The first attempt, with this approach, yields a time of 2,107 or 2 seconds and 107 milliseconds. That’s a minor improvement, so no real reason to prioritize this approach over nesting ForAll inside Patch, except for the fact that this also supports upserts. So there’s a very logical reason as to why you should consider this approach instead.

The mythical stored procedure

The final approach, is the usage of a stored procedure as covered in a previous post.

Reset(Timer1);
Set(varStart, true);
skillsthrills.CustomerBudgetAppMergeCustomerBudget({Json: JSON(col_Budgets, JSONFormat.IndentFour), CreatedBy: "Skills"});
Set(varStart, false);
Refresh('CustomerBudgetApp.BudgetAmounts');ClearCollect(col_Budgets, Filter('CustomerBudgetApp.BudgetAmounts', BudgetID = v_budgetkey));

The first attempt, with this approach, yields a time of 302, or simply 302 milliseconds.

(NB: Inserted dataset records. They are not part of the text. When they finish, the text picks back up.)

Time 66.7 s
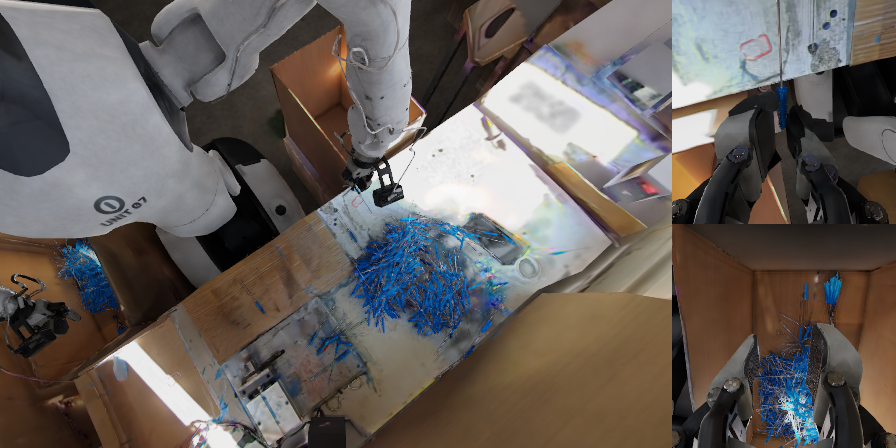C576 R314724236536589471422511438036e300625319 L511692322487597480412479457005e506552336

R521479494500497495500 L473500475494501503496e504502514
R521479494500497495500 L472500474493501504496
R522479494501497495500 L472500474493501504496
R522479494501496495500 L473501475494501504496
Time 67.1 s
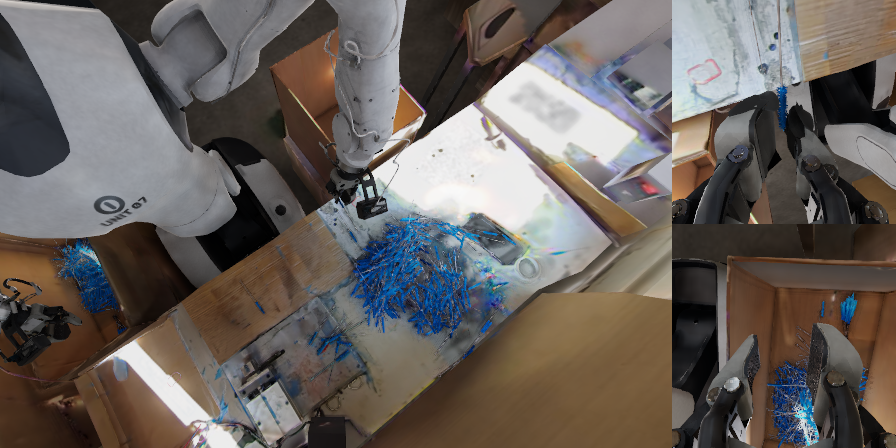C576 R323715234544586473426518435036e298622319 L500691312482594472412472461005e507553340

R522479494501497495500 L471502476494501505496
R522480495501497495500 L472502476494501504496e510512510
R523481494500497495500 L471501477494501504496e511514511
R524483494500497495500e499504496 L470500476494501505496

The performance increase here is quite noticeable again, and also supporting upserts. The downfall of this approach, is that it only runs on SQL, and this approach between all of the above, is the only one that is completely dependent on refreshing the Data source, after a completed match. That operations also takes a bit of time.

Closing thoughts

Generally, the differences in performance seem to increase pretty fast. If we introduce a row count of 1,000 instead of 100, we would probably not want to try 5 times with ForAll Patch. The others would still perform fairly well, with the exception of the stored procedure not having a noticeable increase in time. Generally I would recommend using the approach of patching entire collections, as this works across sources, including Dataverse, Sharepoint and SQL, it supports upserts and the performance generally is acceptable.
If a single row is changed between our collection and the data source, the patch collections approach will outperform even the Stored Procedure. If we’re only creating records, and thereby not looking at updates at all, the ForAll nested inside Patch is a very interesting approach, that I believe few people actually know about.

Attempt No.ForAll PatchPatch ForAllPatch ColStored Proc.
1                                  35.154                                    2.159                                    2.107                                        302
2                                  50.954                                    2.059                                    4.804                                        205
3                                  23.703                                    2.731                                        969                                        164
4                                  60.000                                    1.480                                    1.324                                        153
5                                  38.210                                    1.598                                    1.948                                        132
Performance comparison. *Attempt 4, for ForAll Patch reached my maximum timer value of 60.000, it actually kept going for a while.